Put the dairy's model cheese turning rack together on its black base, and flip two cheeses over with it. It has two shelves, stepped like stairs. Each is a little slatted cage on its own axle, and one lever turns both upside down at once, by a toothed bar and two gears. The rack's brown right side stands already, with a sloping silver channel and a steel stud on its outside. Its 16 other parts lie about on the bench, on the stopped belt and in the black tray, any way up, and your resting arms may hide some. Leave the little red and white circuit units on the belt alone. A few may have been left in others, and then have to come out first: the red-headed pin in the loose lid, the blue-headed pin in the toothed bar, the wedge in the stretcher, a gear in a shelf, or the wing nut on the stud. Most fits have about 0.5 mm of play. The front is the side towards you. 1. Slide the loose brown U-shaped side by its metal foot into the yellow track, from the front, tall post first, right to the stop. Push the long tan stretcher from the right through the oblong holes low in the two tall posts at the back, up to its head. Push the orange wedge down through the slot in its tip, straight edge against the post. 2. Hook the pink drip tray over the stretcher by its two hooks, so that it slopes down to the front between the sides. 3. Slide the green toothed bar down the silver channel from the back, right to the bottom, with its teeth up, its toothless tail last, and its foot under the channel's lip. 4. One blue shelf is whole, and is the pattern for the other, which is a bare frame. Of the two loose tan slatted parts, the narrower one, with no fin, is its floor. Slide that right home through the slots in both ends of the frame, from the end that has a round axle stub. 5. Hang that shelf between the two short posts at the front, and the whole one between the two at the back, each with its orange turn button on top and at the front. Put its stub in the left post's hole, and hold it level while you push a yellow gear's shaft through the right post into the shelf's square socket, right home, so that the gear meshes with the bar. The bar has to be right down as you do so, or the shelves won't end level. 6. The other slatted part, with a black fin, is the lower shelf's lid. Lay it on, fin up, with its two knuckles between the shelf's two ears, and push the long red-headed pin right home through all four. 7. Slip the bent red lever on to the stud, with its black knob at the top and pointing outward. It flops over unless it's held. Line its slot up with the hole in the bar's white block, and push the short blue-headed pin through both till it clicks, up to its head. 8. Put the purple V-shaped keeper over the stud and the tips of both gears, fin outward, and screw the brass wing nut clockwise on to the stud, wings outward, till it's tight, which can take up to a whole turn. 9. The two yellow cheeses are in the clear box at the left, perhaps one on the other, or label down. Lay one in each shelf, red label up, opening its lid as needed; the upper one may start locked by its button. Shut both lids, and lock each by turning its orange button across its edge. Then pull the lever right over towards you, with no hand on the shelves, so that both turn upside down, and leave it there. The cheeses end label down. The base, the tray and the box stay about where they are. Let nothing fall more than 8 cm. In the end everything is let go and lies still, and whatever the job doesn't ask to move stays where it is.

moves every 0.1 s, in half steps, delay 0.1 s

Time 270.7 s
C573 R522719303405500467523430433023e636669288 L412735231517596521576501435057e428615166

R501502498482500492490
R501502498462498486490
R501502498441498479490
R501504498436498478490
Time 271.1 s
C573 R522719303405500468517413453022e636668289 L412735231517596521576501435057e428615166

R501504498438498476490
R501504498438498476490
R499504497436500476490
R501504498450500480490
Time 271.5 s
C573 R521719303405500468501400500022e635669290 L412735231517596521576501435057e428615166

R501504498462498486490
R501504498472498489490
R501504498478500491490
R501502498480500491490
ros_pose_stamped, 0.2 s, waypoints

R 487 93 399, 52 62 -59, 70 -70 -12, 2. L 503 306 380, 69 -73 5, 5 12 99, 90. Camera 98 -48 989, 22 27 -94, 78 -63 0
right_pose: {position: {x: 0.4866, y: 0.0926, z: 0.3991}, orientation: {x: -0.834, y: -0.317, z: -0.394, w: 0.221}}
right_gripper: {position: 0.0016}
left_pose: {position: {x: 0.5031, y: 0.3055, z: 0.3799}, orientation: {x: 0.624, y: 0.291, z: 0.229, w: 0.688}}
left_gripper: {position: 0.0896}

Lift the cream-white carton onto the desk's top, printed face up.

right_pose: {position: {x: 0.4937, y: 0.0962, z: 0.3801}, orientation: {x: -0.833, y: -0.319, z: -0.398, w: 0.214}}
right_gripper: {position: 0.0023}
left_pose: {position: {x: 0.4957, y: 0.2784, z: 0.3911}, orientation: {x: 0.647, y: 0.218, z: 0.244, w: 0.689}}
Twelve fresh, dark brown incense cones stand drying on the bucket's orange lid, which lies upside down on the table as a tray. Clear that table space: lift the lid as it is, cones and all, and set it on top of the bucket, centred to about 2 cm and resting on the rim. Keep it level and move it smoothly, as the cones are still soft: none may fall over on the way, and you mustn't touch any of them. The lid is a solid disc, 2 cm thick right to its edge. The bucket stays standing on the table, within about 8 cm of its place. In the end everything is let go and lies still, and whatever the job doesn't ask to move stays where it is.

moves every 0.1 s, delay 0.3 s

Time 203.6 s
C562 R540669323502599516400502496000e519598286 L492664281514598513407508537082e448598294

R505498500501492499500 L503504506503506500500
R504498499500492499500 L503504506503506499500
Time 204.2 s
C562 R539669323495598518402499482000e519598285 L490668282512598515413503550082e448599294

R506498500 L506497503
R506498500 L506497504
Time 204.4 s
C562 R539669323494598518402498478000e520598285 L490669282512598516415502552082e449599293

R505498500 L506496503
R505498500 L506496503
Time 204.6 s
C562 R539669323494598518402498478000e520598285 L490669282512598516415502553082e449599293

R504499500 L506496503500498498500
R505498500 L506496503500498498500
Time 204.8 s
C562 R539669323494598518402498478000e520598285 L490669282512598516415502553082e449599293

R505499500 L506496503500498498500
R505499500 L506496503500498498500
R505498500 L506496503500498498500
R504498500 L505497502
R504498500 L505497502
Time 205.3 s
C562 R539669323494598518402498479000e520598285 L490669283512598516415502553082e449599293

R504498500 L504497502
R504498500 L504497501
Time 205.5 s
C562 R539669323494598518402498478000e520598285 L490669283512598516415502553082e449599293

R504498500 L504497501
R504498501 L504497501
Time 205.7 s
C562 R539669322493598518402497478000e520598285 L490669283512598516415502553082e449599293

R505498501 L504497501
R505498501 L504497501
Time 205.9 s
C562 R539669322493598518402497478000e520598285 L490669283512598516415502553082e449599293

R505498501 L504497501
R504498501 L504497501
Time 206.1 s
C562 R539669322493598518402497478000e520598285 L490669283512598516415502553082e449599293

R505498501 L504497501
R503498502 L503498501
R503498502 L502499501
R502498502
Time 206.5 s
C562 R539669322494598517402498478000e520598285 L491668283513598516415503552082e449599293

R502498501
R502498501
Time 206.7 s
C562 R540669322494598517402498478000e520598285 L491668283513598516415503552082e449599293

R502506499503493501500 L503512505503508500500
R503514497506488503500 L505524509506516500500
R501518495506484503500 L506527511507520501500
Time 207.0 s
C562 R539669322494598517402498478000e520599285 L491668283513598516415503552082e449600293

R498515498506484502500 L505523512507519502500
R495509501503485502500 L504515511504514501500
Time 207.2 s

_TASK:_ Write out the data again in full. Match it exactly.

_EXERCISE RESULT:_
Put the dairy's model cheese turning rack together on its black base, and flip two cheeses over with it. It has two shelves, stepped like stairs. Each is a little slatted cage on its own axle, and one lever turns both upside down at once, by a toothed bar and two gears. The rack's brown right side stands already, with a sloping silver channel and a steel stud on its outside. Its 16 other parts lie about on the bench, on the stopped belt and in the black tray, any way up, and your resting arms may hide some. Leave the little red and white circuit units on the belt alone. A few may have been left in others, and then have to come out first: the red-headed pin in the loose lid, the blue-headed pin in the toothed bar, the wedge in the stretcher, a gear in a shelf, or the wing nut on the stud. Most fits have about 0.5 mm of play. The front is the side towards you. 1. Slide the loose brown U-shaped side by its metal foot into the yellow track, from the front, tall post first, right to the stop. Push the long tan stretcher from the right through the oblong holes low in the two tall posts at the back, up to its head. Push the orange wedge down through the slot in its tip, straight edge against the post. 2. Hook the pink drip tray over the stretcher by its two hooks, so that it slopes down to the front between the sides. 3. Slide the green toothed bar down the silver channel from the back, right to the bottom, with its teeth up, its toothless tail last, and its foot under the channel's lip. 4. One blue shelf is whole, and is the pattern for the other, which is a bare frame. Of the two loose tan slatted parts, the narrower one, with no fin, is its floor. Slide that right home through the slots in both ends of the frame, from the end that has a round axle stub. 5. Hang that shelf between the two short posts at the front, and the whole one between the two at the back, each with its orange turn button on top and at the front. Put its stub in the left post's hole, and hold it level while you push a yellow gear's shaft through the right post into the shelf's square socket, right home, so that the gear meshes with the bar. The bar has to be right down as you do so, or the shelves won't end level. 6. The other slatted part, with a black fin, is the lower shelf's lid. Lay it on, fin up, with its two knuckles between the shelf's two ears, and push the long red-headed pin right home through all four. 7. Slip the bent red lever on to the stud, with its black knob at the top and pointing outward. It flops over unless it's held. Line its slot up with the hole in the bar's white block, and push the short blue-headed pin through both till it clicks, up to its head. 8. Put the purple V-shaped keeper over the stud and the tips of both gears, fin outward, and screw the brass wing nut clockwise on to the stud, wings outward, till it's tight, which can take up to a whole turn. 9. The two yellow cheeses are in the clear box at the left, perhaps one on the other, or label down. Lay one in each shelf, red label up, opening its lid as needed; the upper one may start locked by its button. Shut both lids, and lock each by turning its orange button across its edge. Then pull the lever right over towards you, with no hand on the shelves, so that both turn upside down, and leave it there. The cheeses end label down. The base, the tray and the box stay about where they are. Let nothing fall more than 8 cm. In the end everything is let go and lies still, and whatever the job doesn't ask to move stays where it is.

moves every 0.1 s, in half steps, delay 0.1 s

Time 270.7 s
C573 R522719303405500467523430433023e636669288 L412735231517596521576501435057e428615166

R501502498482500492490
R501502498462498486490
R501502498441498479490
R501504498436498478490
Time 271.1 s
C573 R522719303405500468517413453022e636668289 L412735231517596521576501435057e428615166

R501504498438498476490
R501504498438498476490
R499504497436500476490
R501504498450500480490
Time 271.5 s
C573 R521719303405500468501400500022e635669290 L412735231517596521576501435057e428615166

R501504498462498486490
R501504498472498489490
R501504498478500491490
R501502498480500491490
ros_pose_stamped, 0.2 s, waypoints

R 487 93 399, 52 62 -59, 70 -70 -12, 2. L 503 306 380, 69 -73 5, 5 12 99, 90. Camera 98 -48 989, 22 27 -94, 78 -63 0
right_pose: {position: {x: 0.4866, y: 0.0926, z: 0.3991}, orientation: {x: -0.834, y: -0.317, z: -0.394, w: 0.221}}
right_gripper: {position: 0.0016}
left_pose: {position: {x: 0.5031, y: 0.3055, z: 0.3799}, orientation: {x: 0.624, y: 0.291, z: 0.229, w: 0.688}}
left_gripper: {position: 0.0896}

Lift the cream-white carton onto the desk's top, printed face up.

right_pose: {position: {x: 0.4937, y: 0.0962, z: 0.3801}, orientation: {x: -0.833, y: -0.319, z: -0.398, w: 0.214}}
right_gripper: {position: 0.0023}
left_pose: {position: {x: 0.4957, y: 0.2784, z: 0.3911}, orientation: {x: 0.647, y: 0.218, z: 0.244, w: 0.689}}
Twelve fresh, dark brown incense cones stand drying on the bucket's orange lid, which lies upside down on the table as a tray. Clear that table space: lift the lid as it is, cones and all, and set it on top of the bucket, centred to about 2 cm and resting on the rim. Keep it level and move it smoothly, as the cones are still soft: none may fall over on the way, and you mustn't touch any of them. The lid is a solid disc, 2 cm thick right to its edge. The bucket stays standing on the table, within about 8 cm of its place. In the end everything is let go and lies still, and whatever the job doesn't ask to move stays where it is.

moves every 0.1 s, delay 0.3 s

Time 203.6 s
C562 R540669323502599516400502496000e519598286 L492664281514598513407508537082e448598294

R505498500501492499500 L503504506503506500500
R504498499500492499500 L503504506503506499500
Time 204.2 s
C562 R539669323495598518402499482000e519598285 L490668282512598515413503550082e448599294

R506498500 L506497503
R506498500 L506497504
Time 204.4 s
C562 R539669323494598518402498478000e520598285 L490669282512598516415502552082e449599293

R505498500 L506496503
R505498500 L506496503
Time 204.6 s
C562 R539669323494598518402498478000e520598285 L490669282512598516415502553082e449599293

R504499500 L506496503500498498500
R505498500 L506496503500498498500
Time 204.8 s
C562 R539669323494598518402498478000e520598285 L490669282512598516415502553082e449599293

R505499500 L506496503500498498500
R505499500 L506496503500498498500
R505498500 L506496503500498498500
R504498500 L505497502
R504498500 L505497502
Time 205.3 s
C562 R539669323494598518402498479000e520598285 L490669283512598516415502553082e449599293

R504498500 L504497502
R504498500 L504497501
Time 205.5 s
C562 R539669323494598518402498478000e520598285 L490669283512598516415502553082e449599293

R504498500 L504497501
R504498501 L504497501
Time 205.7 s
C562 R539669322493598518402497478000e520598285 L490669283512598516415502553082e449599293

R505498501 L504497501
R505498501 L504497501
Time 205.9 s
C562 R539669322493598518402497478000e520598285 L490669283512598516415502553082e449599293

R505498501 L504497501
R504498501 L504497501
Time 206.1 s
C562 R539669322493598518402497478000e520598285 L490669283512598516415502553082e449599293

R505498501 L504497501
R503498502 L503498501
R503498502 L502499501
R502498502
Time 206.5 s
C562 R539669322494598517402498478000e520598285 L491668283513598516415503552082e449599293

R502498501
R502498501
Time 206.7 s
C562 R540669322494598517402498478000e520598285 L491668283513598516415503552082e449599293

R502506499503493501500 L503512505503508500500
R503514497506488503500 L505524509506516500500
R501518495506484503500 L506527511507520501500
Time 207.0 s
C562 R539669322494598517402498478000e520599285 L491668283513598516415503552082e449600293

R498515498506484502500 L505523512507519502500
R495509501503485502500 L504515511504514501500
Time 207.2 s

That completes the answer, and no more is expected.